DISTRIBUTION AGREEMENT
THIS DISTRIBUTION AGREEMENT is made and entered into the ____ day
of _____________, 19 ___ by and between THE UPJOHN COMPANY, a Delaware
corporation ("Upjohn"), with offices at 0000 Xxxxxxx Xxxx, Xxxxxxxxx, XX
00000 and ______________ ("Distributor"), a _____________ corporation with
offices at ________________________
WHEREAS, Upjohn is engaged in the business of manufacturing the
products described in Exhibit A attached hereto;
WHEREAS, the Distributor would like to act as Upjohn's distributor
of such products on a nonexclusive basis within the area hereinafter
described;
Now, therefore, in consideration of the promises and agreements
herein set forth, it is agreed as follows:
I. DESIGNATION AS DISTRIBUTOR
1.1 Upon and subject to the terms and conditions contained in this
Agreement, Upjohn hereby designates the Distributor as an authorized
distributor of the products listed and described in Exhibit A attached hereto
and made a part hereof (hereinafter referred to as the "Products"),
throughout the area hereinafter described.

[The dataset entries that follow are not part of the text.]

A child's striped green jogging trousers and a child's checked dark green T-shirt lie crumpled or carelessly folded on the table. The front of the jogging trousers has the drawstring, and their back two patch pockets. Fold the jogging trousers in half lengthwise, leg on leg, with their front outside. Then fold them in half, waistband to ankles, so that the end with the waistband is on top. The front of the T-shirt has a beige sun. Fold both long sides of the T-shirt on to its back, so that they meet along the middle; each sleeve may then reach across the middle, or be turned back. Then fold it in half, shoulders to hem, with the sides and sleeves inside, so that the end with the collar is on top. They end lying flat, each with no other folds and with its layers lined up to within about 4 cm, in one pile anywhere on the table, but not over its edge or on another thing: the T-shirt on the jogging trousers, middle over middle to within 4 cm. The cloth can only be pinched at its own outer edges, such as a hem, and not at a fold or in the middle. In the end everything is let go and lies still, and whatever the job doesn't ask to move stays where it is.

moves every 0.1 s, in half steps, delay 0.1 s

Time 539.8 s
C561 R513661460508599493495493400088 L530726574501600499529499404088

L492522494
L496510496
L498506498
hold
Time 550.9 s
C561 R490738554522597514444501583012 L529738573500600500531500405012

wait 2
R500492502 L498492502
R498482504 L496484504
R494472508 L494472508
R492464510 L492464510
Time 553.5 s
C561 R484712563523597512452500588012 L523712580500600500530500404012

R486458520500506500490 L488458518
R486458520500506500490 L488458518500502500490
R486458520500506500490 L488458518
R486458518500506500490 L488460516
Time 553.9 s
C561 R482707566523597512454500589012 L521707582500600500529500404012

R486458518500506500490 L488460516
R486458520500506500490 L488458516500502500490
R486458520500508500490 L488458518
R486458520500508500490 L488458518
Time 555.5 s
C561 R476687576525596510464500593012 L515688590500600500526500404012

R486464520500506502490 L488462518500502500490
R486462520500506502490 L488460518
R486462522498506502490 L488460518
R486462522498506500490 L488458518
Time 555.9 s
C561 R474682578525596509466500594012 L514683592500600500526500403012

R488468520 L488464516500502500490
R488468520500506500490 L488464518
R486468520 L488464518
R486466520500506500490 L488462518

1.2 Distributor hereby agrees that it will distribute and otherwise
undertake to market the Products only within the territory described in Exhibit
B attached hereto and
made a part hereof (hereinafter referred to as the "Territory") and that it
will make deliveries of the Products only within the Territory and only to
persons located within the Territory whom the Distributor has no reason to
believe may take the Products outside the Territory.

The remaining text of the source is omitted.